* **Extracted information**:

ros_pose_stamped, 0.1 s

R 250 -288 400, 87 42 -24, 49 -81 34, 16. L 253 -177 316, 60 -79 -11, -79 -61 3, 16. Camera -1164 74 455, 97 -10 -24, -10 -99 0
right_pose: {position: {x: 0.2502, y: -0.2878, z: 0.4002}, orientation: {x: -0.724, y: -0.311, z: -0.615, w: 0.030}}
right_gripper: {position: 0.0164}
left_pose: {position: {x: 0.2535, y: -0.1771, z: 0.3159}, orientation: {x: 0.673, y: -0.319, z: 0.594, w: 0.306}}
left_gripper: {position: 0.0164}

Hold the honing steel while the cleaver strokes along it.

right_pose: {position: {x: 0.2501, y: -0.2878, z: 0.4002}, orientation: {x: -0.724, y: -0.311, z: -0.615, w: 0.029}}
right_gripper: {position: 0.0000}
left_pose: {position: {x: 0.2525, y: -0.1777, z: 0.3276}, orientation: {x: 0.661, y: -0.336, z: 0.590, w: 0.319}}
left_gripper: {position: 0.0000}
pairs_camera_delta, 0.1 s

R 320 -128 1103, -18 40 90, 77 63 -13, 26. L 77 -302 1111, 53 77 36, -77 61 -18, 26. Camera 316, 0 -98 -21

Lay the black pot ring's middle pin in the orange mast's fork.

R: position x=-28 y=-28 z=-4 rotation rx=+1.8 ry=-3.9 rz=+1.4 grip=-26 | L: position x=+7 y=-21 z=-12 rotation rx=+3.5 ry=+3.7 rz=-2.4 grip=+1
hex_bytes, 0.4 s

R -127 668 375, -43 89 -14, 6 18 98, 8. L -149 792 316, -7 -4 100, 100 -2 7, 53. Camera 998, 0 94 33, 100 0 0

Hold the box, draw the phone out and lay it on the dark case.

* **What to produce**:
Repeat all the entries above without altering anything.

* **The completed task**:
ros_pose_stamped, 0.1 s

R 250 -288 400, 87 42 -24, 49 -81 34, 16. L 253 -177 316, 60 -79 -11, -79 -61 3, 16. Camera -1164 74 455, 97 -10 -24, -10 -99 0
right_pose: {position: {x: 0.2502, y: -0.2878, z: 0.4002}, orientation: {x: -0.724, y: -0.311, z: -0.615, w: 0.030}}
right_gripper: {position: 0.0164}
left_pose: {position: {x: 0.2535, y: -0.1771, z: 0.3159}, orientation: {x: 0.673, y: -0.319, z: 0.594, w: 0.306}}
left_gripper: {position: 0.0164}

Hold the honing steel while the cleaver strokes along it.

right_pose: {position: {x: 0.2501, y: -0.2878, z: 0.4002}, orientation: {x: -0.724, y: -0.311, z: -0.615, w: 0.029}}
right_gripper: {position: 0.0000}
left_pose: {position: {x: 0.2525, y: -0.1777, z: 0.3276}, orientation: {x: 0.661, y: -0.336, z: 0.590, w: 0.319}}
left_gripper: {position: 0.0000}
pairs_camera_delta, 0.1 s

R 320 -128 1103, -18 40 90, 77 63 -13, 26. L 77 -302 1111, 53 77 36, -77 61 -18, 26. Camera 316, 0 -98 -21

Lay the black pot ring's middle pin in the orange mast's fork.

R: position x=-28 y=-28 z=-4 rotation rx=+1.8 ry=-3.9 rz=+1.4 grip=-26 | L: position x=+7 y=-21 z=-12 rotation rx=+3.5 ry=+3.7 rz=-2.4 grip=+1
hex_bytes, 0.4 s

R -127 668 375, -43 89 -14, 6 18 98, 8. L -149 792 316, -7 -4 100, 100 -2 7, 53. Camera 998, 0 94 33, 100 0 0

Hold the box, draw the phone out and lay it on the dark case.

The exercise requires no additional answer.